Another type of song that has always perplexed me is the song about a city. Like, how can you write a song about a city? Every week, FAWM would present its FAWMers with a challenge, one of which was to write a song about a city. I had no intention of doing this, since I have only really lived in towns (and didn’t want to write a song about L.A. . .), but eventually decided I should give my study-abroad-second-semester home a shout-out: Stuttgart. At the end, I say all the ‘burbs I frequented or my friends lived in. Mine, Vaihingen, is mentioned last. Click here for a link for the full lyrics and translation.

5. Verschränkte Melodien (Intertwined Melodies)

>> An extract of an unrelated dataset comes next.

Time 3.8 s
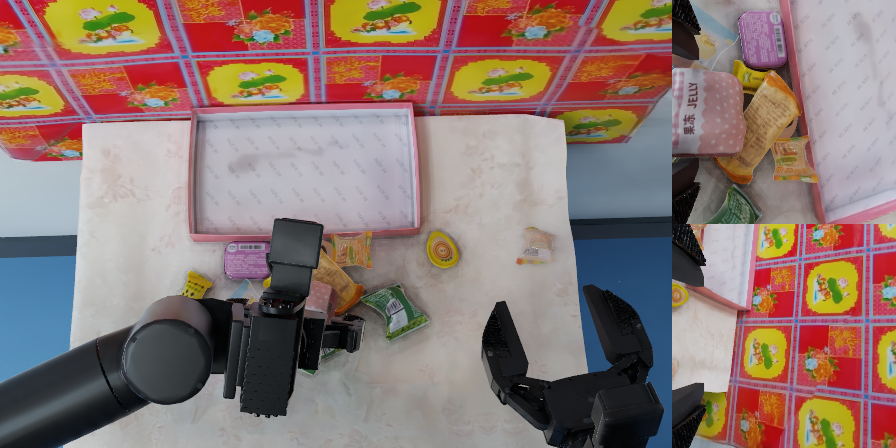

“Every person is a melody, that has specific properties. A tempo and instrument, the soul about the sheet music. And sometimes when people meet each other, no matter how they arrived there, the melodies mix together and they go together perfectly.” So begins the most serious song Fadenfreude (and just me in general) has ever tried. A melancholy song for those us whose melodies with others might have mixed, but not been happy songs. It is common for people to believe in a soul mate, some mystery person you’re destined to share a life of happiness and togetherness with. But what if we have sad soul mates, too, who we’re destined to have sad stories with? “At first, smiles, at the end, tears, because not every song is happy”. Click here for a link for the full lyrics and translation.

6. Plastik (Plastic)

A companion piece to the furniture-ode above, “Plastik” chronicles the life of the plastic-bottle Vodka drinker, who, despite wanting quality, doesn’t want to spend too much money (because they can’t). Click here for a link for the full lyrics and translation.

So that’s that. I have another song ready for recording, but am currently fixing my technical problems with recording (or trying to fix it and getting frustrated as hell). I’ll get back to that later for sure. Hope you enjoyed this little sample! I’ll get working on those other songs ASAP! Signing off for now.